The seashore within the limits of a municipality is subject to its police power, and the public use is governed by municipal ordinances and regulations.
Art. 455. Private things subject to public use
Private things may be subject to public use in accordance with law or by dedication.
Art. 456. Banks of navigable rivers or streams[7]
The banks of navigable rivers or streams are private things that are subject to public use.
The bank of a navigable river or stream is the land lying between the ordinary low and the ordinary high stage of the water. Nevertheless, when there is a levee in proximity to the water, established according to law, the levee shall form the bank.
While this case is argued to be about many things, the central question is whether the property at issue is subject to public use under these Civil Code articles. Insofar as this assignment is concerned, the crucial inquiry is Article 450 and whether, considering the jurisprudence, the property is a navigable water body of the State. We are mindful that navigability is not presumed. Rather, it is a burden to be carried by the party asserting navigability. See Shell Oil Co. v. Pitman, 476 So.2d 1031 (La.App. 3 Cir.1985). See also Kieff v. Louisiana Land and Exploration Co., 99-2947 (La.App. 4 Cir. 1/24/01), 779 So.2d 85.

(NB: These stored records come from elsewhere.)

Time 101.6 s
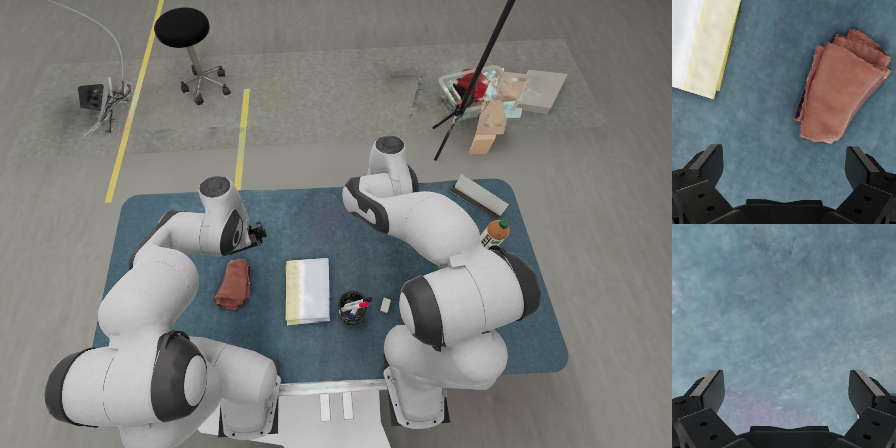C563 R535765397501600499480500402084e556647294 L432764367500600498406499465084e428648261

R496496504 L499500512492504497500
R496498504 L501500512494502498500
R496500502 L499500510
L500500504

At trial, the plaintiff presented evidence to the trial court of their leases, along with maps it considered illustrative of the lands on which the leases are held and those of adjoining landowners. The plaintiff, through testimony of various club members, testified as to various encounters with the defendants and their hunting dogs within the property they assert is subject to the leases. The trial court also heard from officials from the Louisiana State Land Office as to the Office's position as to portions of the leasehold property it contends are property of the State. While it is important to note that there are various areas of the property to which the State lays claim, neither those contested areas nor the merits of those contests are at issue in this case. The alleged violations by the defendants have occurred elsewhere on the property. The defendants also testified, personally, as to their history in the basin, their knowledge of the changes in water level, and their contentions regarding the navigability of the various waterways.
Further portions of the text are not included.